À Charles Spon, le 22 mars 1648, note 44.
Note [44]

La Paulette était un « droit annuel » (une taxe annuelle) destiné à contrôler la transmission des principaux offices non héréditaires de magistrature ou de finance. La règle originelle voulait que, pour transmettre une charge vénale à son héritier, un officier (détenteur d’office) devait la lui avoir cédée (résignée) au moins 40 jours avant sa mort. Le possesseur d’une charge se trouvait donc confronté à la cruelle alternative entre ne plus en jouir en la résignant de son vivant, ou la perdre (au bénéfice du roi qui la récupérait) en en percevant les avantages jusqu’à la mort. La survivance était un moyen d’esquiver : l’officier avançant en âge obtenait, par privilège royal, le droit d’associer son successeur à sa charge.

Henri iv avait révoqué toutes les survivances par les ordonnances de décembre 1597 et juin 1598, mais de nombreuses dérogations, accordées moyennant finances, avaient pourtant rapidement rendu cette abrogation inutile. En décembre 1604, Sully, pour en finir, fit adopter par le Parlement la mise en place d’une « prime d’assurance » libérant les officiers des contraintes de la résignation : un droit annuel égal au soixantième de la valeur estimée de l’office (et du quart en sus) autorisait l’officier à résigner sa charge avec dispense de la clause des 40 jours ; s’il mourait, son résignataire pouvait lui succéder sans restriction ; en l’absence de résignataire désigné, les héritiers de l’officier pouvaient vendre sa charge ou en conserver la valeur.

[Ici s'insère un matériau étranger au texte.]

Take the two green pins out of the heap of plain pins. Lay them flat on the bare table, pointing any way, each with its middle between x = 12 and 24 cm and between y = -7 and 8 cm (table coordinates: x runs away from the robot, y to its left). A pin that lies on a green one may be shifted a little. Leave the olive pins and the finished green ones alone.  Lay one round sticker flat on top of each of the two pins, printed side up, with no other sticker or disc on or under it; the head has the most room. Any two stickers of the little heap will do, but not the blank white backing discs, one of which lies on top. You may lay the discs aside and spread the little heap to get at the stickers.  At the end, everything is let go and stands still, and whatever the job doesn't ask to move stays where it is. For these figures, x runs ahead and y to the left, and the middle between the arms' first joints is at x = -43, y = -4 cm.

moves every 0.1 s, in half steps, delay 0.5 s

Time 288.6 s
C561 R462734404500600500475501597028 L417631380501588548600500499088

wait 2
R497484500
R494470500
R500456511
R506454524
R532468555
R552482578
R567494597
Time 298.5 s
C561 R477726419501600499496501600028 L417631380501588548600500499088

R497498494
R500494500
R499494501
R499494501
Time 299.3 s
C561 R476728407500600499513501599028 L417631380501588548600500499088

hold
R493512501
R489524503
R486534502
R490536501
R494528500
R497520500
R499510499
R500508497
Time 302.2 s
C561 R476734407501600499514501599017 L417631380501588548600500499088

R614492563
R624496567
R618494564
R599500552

La perception de cette assurance annuelle fut d’abord affermée pour six ans à Charles Paulet, secrétaire de la Chambre du roi, pour 900 000 livres ; d’où lui vint son nom de paulette. Elle était renouvelable tous les neuf ans. Les états généraux de 1614 (v. note [28] du Borboniana 3 manuscrit) décidèrent de supprimer la paulette, mais sans suite, car le Parlement s’y opposa catégoriquement. Sa suppression effective en 1648 fut l’objet de protestations qui s’ajoutèrent aux ferments de la Fronde parlementaire.

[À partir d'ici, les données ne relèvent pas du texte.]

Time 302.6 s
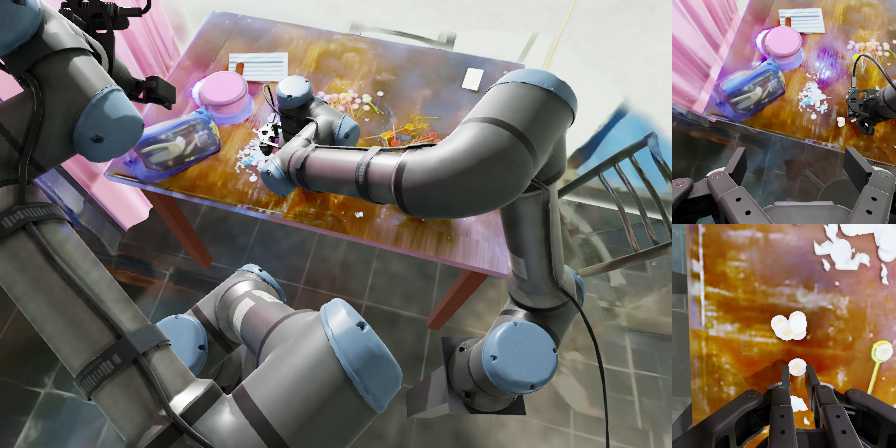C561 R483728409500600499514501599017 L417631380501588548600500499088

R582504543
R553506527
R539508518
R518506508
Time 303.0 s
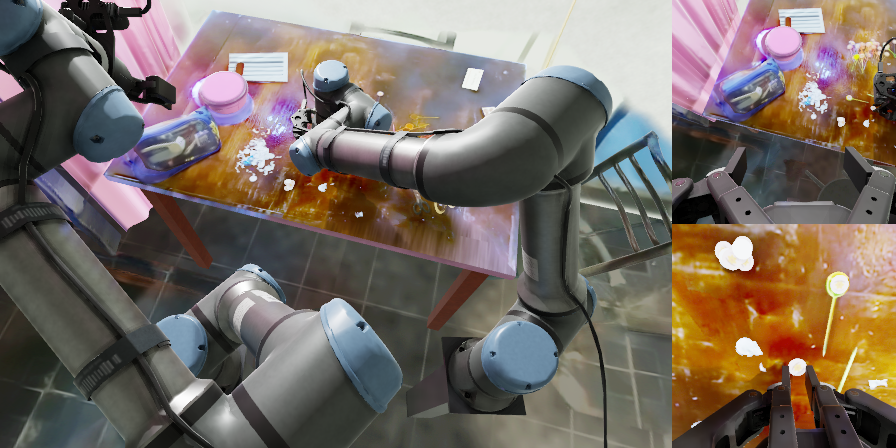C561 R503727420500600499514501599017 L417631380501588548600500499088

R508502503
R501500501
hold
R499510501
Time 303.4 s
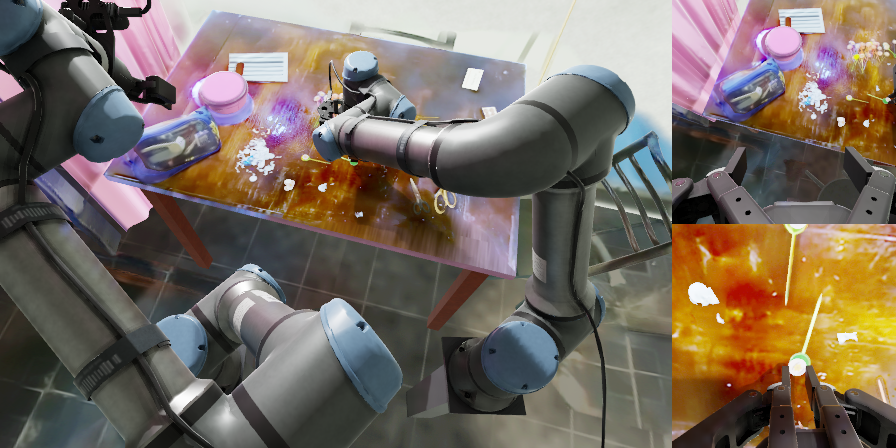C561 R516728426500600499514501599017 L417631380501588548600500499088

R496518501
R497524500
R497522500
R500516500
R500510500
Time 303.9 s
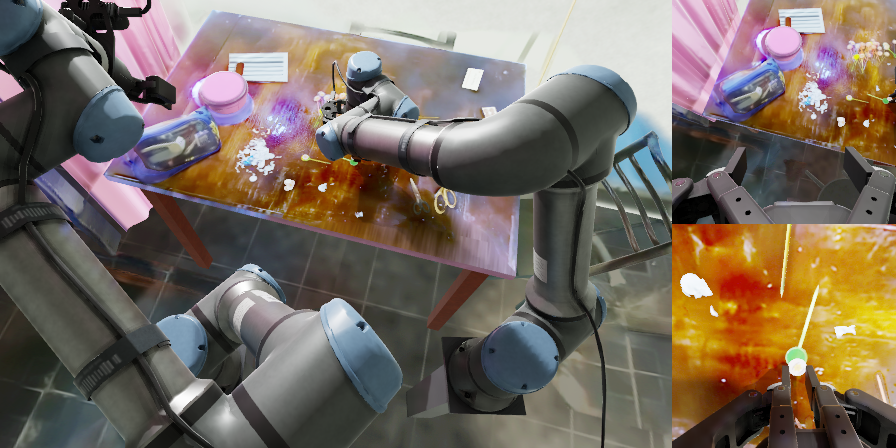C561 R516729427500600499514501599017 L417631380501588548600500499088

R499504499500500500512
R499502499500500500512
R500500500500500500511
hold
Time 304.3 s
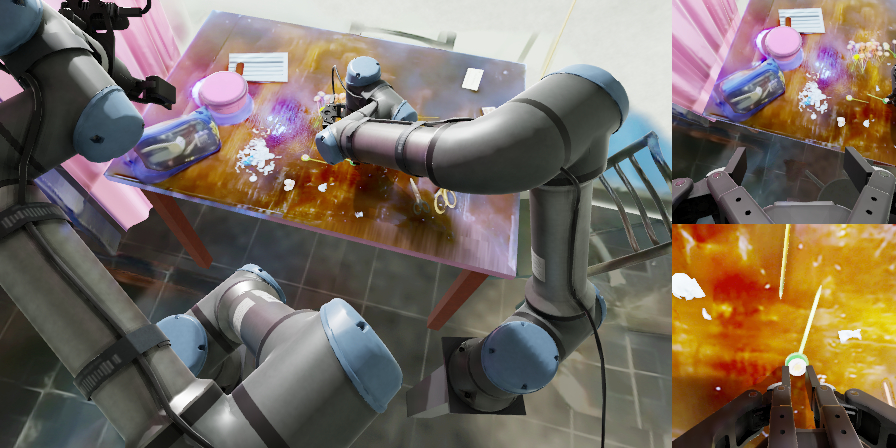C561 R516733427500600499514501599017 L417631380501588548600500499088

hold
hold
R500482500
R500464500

Le renouvellement de la paulette donnait au pouvoir royal un beau moyen de pression pour tenir ses officiers en respect ; Louis xiv n’hésita d’ailleurs pas, en 1669 et 1671, à rompre la périodicité de cette négociation.

Le président de Thou (Histoire de mon temps, livre xiv, chapitre cxxxii), cité par Descimon et Jouhaud (page 31), a traduit l’inquiétude (vite dissipée) que provoqua la création de la paulette :

« Toutes les charges, tant de judicature que de finance, qui sont presque innombrables en ce royaume, furent mises sur le même pied, et rendues vénales par un genre de trafic très honteux. On dressa un tarif de toutes ces charges et suivant l’estimation faite de chacune, on y imposa une taxe annuelle qui fut nommée paulette […]. Moyennant le paiement de cette taxe, on n’est plus obligé d’attendre les 40 jours marqués par les ordonnances pour que la charge puisse passer à celui en faveur de qui la démission avait été faite ; mais la charge demeure aux héritiers qui en disposent comme d’un bien patrimonial. Cette institution ignominieuse par elle-même est encore devenue très préjudiciable au roi, au royaume et aux familles en particulier, car les offices sont montés à un prix excessif qui absorbe souvent tout le patrimoine d’une famille. […] Joignez à cela que le mérite est compté pour rien quand l’argent fait tout ; or que peut devenir un État où l’on décourage ainsi le mérite ? Le roi même y perd plus que qui que ce soit parce que cette vénalité tarit nécessairement la source des bienfaits qui sont le véritable nerf de l’autorité royale. C’est du roi qu’on doit attendre les honneurs, les dignités et les récompenses du mérite. Aujourd’hui que tout cela s’achète, on n’aperçoit plus la main du prince, qui s’est retirée. L’argent a pris sa place, c’est l’argent qu’on adore, on laisse la vertu à l’écart comme un instrument inutile ; et par une espèce d’usurpation, on se fait un patrimoine d’un bien qui appartient à l’État, ce qui produit la passion démesurée des richesses et le mépris constant du véritable honneur. »

Guy Patin a souvent partagé cette analyse morose dans ses lettres, mais l’institution de la paulette a marqué une évolution majeure des institutions : « Le roi y perd de son autorité directe ; la séparation des pouvoirs y gagne » (F. Bluche, Dictionnaire du Grand Siècle).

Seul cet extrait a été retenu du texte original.